Постсимволическая культурная общность обладает центробежными признаками вследствие неоднородности коммуникативных стратегий: взаимодействия субъекта, объекта и адресата эстетического дискурса и поворачивается к наблюдателю «неотождественными гранями» (авангард, акмеизм, соцреализм, постсоцреализм, постмодернизм, неотрадиционализм перемежаются друг с другом). Например, черты «неотрадиционализма» в рамках «поэтической формации» постсоцреализма превалируют в поэзии Р И. Рождественского заключительного периода его творчества (1980-е – нач. 1990-х гг.). Причина тому – эстетическая целостность каждого отдельно взятого художественного произведения намного превышает «интегративные возможности индивидуального творческого наследия как суммативной целостности» [1].
Как известно, значение слова «формация» (от лат. formatio – образование, вид) – тип, строение чего-либо, соответствующее определенной ступени, стадии, фазе развития, например, социума на определенном этапе истории. Теоретическое понятие выделенного термина рассматривается в современной филологии. Например, в книге В. И. Тюпы «Дискурсные формации» [2] исследуются основы коммуникативных стратегий дискурсных формаций, с помощью которых «выявление исторических взаимоотношений стадиально разнородных стратегий в коммуникативных практиках параллельно развивающихся культур (и обладающих дискурсивной спецификой автономных сфер этих культур) представляется насущной задачей» [2, с. 1671 в современной филологической науке.
Термин «поэтическая формация» использован в названии статьи Е.В. Степанова «Петербургская поэтическая формация» [3], который соотносится с общественно-экономическими формациями изменения страны, в том числе в стратегии издательской политики нашего государства: «Перемены, произошедшие в стране (1990-е гг.) и связанные с кардинальной сменой общественно-экономической формации, затронули поэтическое сообщество (в том числе и питерское), как это ни парадоксально, лишь в малой мере» [3].

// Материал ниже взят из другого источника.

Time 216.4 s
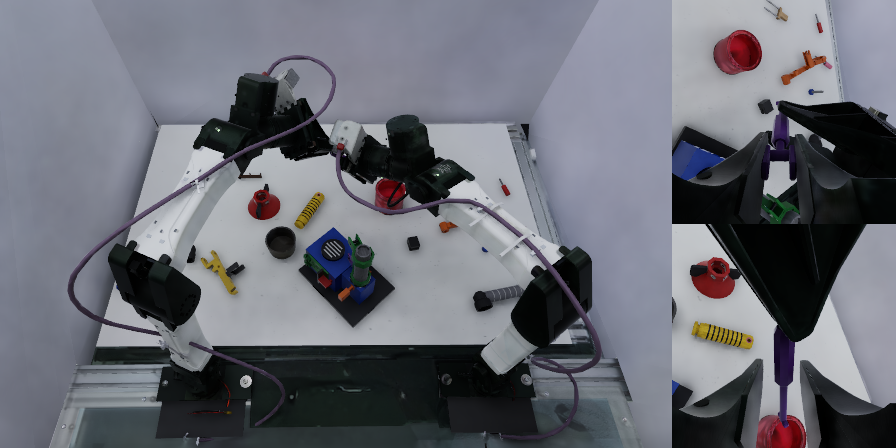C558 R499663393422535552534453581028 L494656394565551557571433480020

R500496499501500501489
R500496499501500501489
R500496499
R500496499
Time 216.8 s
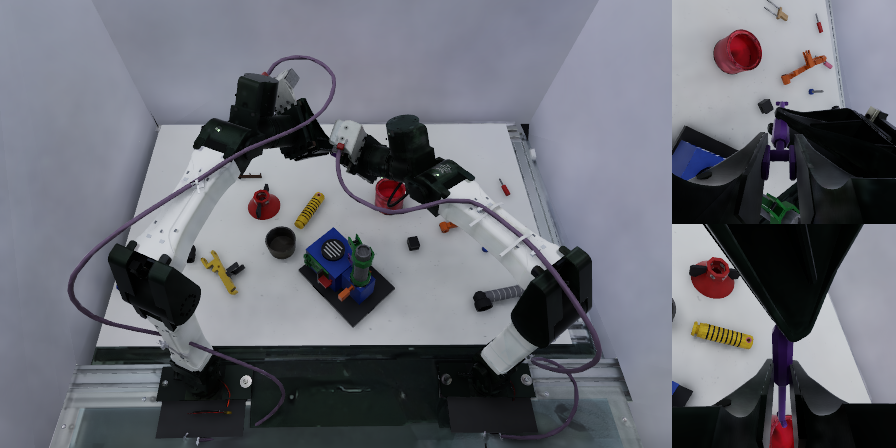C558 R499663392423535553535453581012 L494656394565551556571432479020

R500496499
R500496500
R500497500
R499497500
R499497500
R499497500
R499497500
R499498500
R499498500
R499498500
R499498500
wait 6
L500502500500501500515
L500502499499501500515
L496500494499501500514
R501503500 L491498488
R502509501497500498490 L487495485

Изучение историко-литературного процесса XX в. связано со многими проблемами, одна из них – взаимодействие «альтернативных стратегий» творческого развития представителей неклассической художественной парадигмы. Ученые-филологи, философы (С. С. Аверинцев, М.М. Бахтин, Р. Барт, С.Н. Бройтман, Б. О. Корман, И.П. Смирнов, В. И. Тюпа, X. Уайт, М.Н. Эпштейн и др.), исследуя стадиальную диахронию парадигмы художественности, выявили, что последним звеном художественной парадигмы конца XIX – начала XX в. явился модернизм символистов, в рамках которой активно приходит синхронное противостояние и взаимодействие «альтернативных стратегий творческого поведения»: альтернативность неклассических парадигм художественности (авангард, акмеизм, соцреализм). Авангард, начало которому положил футуризм, и который на рубеже в 1930-е гг. продолжился обэриутами, а во второй половине XX в. лианозовцами, концептуалистами и другими авторами постмодернизма. Акмеизм – эстетика «неоклассицизма»: от него ведет свое начало модификация художественной культуры, альтернативная авангарду и соцреализму – неотрадиционализм (Н. Гумилев, О. Мандельштам, А. Ахматова, М. Цветаева, Б. Пастернак (1950-1960-е гг.), И. Бродский, А. Тарковский и др.). Соцреализм – литература тоталитаризма, которая «была своего рода религией без религиозного (трансцендентного естественному миру) содержания» [4].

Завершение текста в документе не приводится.